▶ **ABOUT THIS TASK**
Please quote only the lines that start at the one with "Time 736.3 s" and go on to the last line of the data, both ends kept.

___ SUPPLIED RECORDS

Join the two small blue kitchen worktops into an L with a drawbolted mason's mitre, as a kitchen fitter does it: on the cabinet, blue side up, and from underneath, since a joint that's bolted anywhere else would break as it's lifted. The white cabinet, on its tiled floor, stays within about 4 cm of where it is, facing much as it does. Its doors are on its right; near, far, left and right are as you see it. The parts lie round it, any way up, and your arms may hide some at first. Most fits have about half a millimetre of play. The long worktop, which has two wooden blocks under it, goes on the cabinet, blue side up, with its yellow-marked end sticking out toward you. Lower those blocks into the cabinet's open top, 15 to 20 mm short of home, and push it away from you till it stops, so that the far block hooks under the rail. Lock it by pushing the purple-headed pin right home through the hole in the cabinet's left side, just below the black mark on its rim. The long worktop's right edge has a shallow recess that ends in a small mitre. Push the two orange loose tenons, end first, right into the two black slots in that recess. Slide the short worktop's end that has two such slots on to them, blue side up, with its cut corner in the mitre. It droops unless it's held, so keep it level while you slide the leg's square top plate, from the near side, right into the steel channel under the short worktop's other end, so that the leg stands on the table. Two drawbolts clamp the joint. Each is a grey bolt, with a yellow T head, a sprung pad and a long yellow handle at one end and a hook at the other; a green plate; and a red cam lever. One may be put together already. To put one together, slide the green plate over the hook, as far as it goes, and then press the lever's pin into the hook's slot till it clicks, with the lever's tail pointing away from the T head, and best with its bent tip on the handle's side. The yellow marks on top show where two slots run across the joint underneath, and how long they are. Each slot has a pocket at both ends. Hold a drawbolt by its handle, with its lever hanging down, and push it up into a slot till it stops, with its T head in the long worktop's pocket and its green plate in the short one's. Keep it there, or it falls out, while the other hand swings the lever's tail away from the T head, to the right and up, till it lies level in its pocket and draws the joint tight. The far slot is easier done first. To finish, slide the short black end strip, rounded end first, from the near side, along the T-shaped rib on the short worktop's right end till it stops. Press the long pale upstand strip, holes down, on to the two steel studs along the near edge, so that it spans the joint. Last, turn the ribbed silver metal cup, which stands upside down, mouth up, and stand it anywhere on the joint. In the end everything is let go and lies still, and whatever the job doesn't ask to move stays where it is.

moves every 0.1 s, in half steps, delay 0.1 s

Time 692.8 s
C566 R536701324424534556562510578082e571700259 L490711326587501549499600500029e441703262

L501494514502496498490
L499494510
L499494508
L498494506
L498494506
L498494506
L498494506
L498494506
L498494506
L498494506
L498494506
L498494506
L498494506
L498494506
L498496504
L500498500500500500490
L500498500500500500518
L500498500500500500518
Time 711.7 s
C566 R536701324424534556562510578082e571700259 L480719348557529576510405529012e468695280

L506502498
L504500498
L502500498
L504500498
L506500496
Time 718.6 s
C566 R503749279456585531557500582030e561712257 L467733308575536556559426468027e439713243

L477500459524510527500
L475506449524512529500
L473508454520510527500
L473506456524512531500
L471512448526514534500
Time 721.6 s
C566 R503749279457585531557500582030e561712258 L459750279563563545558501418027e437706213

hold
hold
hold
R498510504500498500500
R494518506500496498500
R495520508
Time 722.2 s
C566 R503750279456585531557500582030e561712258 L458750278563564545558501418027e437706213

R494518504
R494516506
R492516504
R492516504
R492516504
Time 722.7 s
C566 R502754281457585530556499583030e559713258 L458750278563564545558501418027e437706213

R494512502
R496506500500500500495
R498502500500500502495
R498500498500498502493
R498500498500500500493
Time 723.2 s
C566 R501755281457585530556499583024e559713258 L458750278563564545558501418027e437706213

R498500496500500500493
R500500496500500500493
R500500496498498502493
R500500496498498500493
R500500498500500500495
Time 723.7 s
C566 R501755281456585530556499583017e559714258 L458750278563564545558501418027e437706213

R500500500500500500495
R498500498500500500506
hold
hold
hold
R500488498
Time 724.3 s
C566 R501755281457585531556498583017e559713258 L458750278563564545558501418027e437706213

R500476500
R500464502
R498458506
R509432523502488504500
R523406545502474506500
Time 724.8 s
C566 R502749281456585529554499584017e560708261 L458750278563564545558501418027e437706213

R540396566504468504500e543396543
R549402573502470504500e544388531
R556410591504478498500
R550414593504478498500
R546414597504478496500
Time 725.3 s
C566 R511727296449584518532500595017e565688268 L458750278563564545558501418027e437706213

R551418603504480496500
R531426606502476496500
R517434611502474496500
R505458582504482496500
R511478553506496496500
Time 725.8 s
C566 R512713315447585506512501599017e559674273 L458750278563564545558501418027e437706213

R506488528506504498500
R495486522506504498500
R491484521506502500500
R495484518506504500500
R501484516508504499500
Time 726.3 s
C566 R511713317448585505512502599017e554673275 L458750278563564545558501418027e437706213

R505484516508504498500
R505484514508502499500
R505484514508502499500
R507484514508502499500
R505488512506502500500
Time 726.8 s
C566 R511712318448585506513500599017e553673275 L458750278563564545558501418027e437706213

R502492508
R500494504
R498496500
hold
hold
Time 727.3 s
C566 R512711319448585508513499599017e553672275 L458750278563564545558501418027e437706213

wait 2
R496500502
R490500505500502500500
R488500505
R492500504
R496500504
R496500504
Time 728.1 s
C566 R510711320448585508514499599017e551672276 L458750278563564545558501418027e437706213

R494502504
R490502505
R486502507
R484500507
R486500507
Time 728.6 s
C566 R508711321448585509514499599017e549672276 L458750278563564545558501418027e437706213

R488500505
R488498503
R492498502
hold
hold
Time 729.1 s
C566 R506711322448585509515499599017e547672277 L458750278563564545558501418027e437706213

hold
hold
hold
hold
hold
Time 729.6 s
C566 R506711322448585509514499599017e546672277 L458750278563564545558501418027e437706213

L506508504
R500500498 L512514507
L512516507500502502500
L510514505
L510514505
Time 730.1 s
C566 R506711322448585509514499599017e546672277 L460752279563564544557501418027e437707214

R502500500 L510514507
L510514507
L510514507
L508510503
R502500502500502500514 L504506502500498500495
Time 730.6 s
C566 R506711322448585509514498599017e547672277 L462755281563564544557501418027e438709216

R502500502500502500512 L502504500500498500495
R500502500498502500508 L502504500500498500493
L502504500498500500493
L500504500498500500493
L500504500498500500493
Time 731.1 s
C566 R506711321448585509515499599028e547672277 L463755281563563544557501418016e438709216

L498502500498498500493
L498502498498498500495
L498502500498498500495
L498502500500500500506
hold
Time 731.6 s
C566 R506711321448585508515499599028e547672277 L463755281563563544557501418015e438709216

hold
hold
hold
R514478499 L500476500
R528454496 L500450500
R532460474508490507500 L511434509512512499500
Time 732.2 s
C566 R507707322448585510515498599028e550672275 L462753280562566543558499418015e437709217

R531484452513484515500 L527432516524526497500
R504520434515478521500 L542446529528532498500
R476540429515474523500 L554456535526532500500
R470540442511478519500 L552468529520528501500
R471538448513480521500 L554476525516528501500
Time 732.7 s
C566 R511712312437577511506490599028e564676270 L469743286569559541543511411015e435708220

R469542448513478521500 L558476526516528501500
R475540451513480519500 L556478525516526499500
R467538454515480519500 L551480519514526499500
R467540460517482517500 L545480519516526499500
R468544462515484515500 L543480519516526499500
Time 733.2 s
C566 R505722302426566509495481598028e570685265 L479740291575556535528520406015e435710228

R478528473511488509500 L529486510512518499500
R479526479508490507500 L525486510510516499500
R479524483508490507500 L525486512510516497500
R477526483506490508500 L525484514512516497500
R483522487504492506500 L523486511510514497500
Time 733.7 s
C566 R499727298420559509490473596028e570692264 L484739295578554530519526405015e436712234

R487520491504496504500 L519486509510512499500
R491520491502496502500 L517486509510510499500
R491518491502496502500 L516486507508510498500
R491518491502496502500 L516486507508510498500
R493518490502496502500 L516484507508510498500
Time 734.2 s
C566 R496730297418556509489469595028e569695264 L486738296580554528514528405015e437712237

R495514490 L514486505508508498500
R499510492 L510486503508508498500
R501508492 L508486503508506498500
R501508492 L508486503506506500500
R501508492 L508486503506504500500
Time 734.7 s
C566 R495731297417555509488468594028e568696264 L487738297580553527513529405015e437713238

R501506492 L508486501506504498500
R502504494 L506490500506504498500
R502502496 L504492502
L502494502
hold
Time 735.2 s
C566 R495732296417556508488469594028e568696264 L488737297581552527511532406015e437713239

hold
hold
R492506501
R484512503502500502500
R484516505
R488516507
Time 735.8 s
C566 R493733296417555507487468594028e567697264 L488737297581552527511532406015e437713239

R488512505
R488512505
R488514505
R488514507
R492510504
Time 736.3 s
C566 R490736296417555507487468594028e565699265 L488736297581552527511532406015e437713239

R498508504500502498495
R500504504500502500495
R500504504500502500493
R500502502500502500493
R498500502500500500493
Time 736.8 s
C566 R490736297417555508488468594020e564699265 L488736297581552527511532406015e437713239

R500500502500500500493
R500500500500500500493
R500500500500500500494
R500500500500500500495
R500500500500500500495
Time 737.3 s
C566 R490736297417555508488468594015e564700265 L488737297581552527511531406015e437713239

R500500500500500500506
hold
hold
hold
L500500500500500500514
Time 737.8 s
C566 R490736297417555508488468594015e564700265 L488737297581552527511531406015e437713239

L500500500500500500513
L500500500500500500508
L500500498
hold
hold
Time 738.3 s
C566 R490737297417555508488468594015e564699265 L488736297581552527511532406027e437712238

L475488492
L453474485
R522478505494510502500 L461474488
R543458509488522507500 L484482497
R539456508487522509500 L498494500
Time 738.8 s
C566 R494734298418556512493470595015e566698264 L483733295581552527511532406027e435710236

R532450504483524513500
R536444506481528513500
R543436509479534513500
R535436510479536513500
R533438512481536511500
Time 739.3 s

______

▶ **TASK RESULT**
Time 736.3 s
C566 R490736296417555507487468594028e565699265 L488736297581552527511532406015e437713239

R498508504500502498495
R500504504500502500495
R500504504500502500493
R500502502500502500493
R498500502500500500493
Time 736.8 s
C566 R490736297417555508488468594020e564699265 L488736297581552527511532406015e437713239

R500500502500500500493
R500500500500500500493
R500500500500500500494
R500500500500500500495
R500500500500500500495
Time 737.3 s
C566 R490736297417555508488468594015e564700265 L488737297581552527511531406015e437713239

R500500500500500500506
hold
hold
hold
L500500500500500500514
Time 737.8 s
C566 R490736297417555508488468594015e564700265 L488737297581552527511531406015e437713239

L500500500500500500513
L500500500500500500508
L500500498
hold
hold
Time 738.3 s
C566 R490737297417555508488468594015e564699265 L488736297581552527511532406027e437712238

L475488492
L453474485
R522478505494510502500 L461474488
R543458509488522507500 L484482497
R539456508487522509500 L498494500
Time 738.8 s
C566 R494734298418556512493470595015e566698264 L483733295581552527511532406027e435710236

R532450504483524513500
R536444506481528513500
R543436509479534513500
R535436510479536513500
R533438512481536511500
Time 739.3 s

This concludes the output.